Posted by Simon Willnauer <si...@gmail.com>.
hey simon ;)


On Fri, Jul 20, 2012 at 2:29 AM, Simon McDuff <sm...@hotmail.com> wrote:
>
> Thank you Simon Willnauer!
>
> With your explanation, we`ve decided to control the flushing by spawning another thread. So the thread is available to still ingest ! :-) (correct me if I'm wrong)We do so by checking the RAM size provided by Lucene! (Thank you!)By putting the automatic flushing at 1000 megs and our controlling at 900 megs, we know that the automatic flushing "should" not happen.

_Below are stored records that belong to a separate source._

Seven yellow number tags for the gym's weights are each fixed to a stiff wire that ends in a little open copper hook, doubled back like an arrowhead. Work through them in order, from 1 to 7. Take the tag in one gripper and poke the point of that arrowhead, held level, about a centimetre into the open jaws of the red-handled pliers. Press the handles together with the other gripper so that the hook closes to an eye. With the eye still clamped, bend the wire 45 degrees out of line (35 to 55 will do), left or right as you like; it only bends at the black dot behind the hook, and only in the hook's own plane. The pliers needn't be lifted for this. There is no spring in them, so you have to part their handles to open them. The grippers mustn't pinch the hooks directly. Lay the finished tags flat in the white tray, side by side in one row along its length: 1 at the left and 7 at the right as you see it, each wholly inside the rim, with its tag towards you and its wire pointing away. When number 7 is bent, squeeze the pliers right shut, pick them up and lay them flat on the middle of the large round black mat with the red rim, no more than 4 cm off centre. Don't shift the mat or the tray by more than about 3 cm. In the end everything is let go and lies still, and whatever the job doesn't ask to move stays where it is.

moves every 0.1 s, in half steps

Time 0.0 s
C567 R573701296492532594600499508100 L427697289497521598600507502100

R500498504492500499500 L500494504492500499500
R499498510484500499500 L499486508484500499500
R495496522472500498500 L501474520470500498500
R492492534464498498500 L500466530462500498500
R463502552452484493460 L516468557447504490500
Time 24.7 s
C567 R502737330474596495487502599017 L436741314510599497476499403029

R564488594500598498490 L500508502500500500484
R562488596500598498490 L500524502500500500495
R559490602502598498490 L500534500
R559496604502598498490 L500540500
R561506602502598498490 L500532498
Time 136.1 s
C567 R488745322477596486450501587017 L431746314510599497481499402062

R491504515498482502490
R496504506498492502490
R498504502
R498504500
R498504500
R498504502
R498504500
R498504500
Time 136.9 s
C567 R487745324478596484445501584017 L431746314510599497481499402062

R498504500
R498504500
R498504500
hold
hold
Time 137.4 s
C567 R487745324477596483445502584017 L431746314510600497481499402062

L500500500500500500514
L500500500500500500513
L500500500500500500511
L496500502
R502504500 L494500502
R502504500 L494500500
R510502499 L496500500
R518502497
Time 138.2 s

it should not. Yet, 1G is a large ram buffer. In my tests I got much
better results with lowish ram buffers like 256MB since that causes
flush to happen more often and it saturates your IO on the machine.
The general goal is to keep the RAM buffer at a level where you almost
constantly flush ie. you maximise the the RAM buffer so that a flush
should happen once you are done with the previous flush. Does that
make sense?

> I know you contribute a lot to the concurrency feature! This is great! I was very excited to try it!
> We tried the following approaches:Option 1- 6 threads referring to the same IndexWriterOption 2- 6 threads having their own IndexWriter, merge it at the end
> Unfortunately, we found that option 2 scale better. I'm not sure why option 1 didn`t scale. Is it possible that synchronization between threads is too costly ? ... I don`t have an answered but it was definitely slower.

can you provide the numbers and what you actually did in your experiment.

> With option 2, we are able to insert between 800 000 - 900 000 documents / sec. (we've modified lucene to remove some bottleneck)Threads DO NOT ONLY index, it does other stuff before adding documents.

what are your modifications? 800k documents are a lot! I wonder what
you are indexing, do you have any text you are inverting. I have run
tests on a very strong machine on 4k /doc average doc size and I
couldn't even get 10% of this. So in your case lock contention in the
indexwriter (there are still blocking parts) could be dominating. This
is certainly not what we optimize for. I'd say 99% of the cases the
most of the time is spend in DocumentsWriterPerThread inverting the
document. If that is not the case in your experiment and you are only
measuring thread overhead then I can totally buy your numbers.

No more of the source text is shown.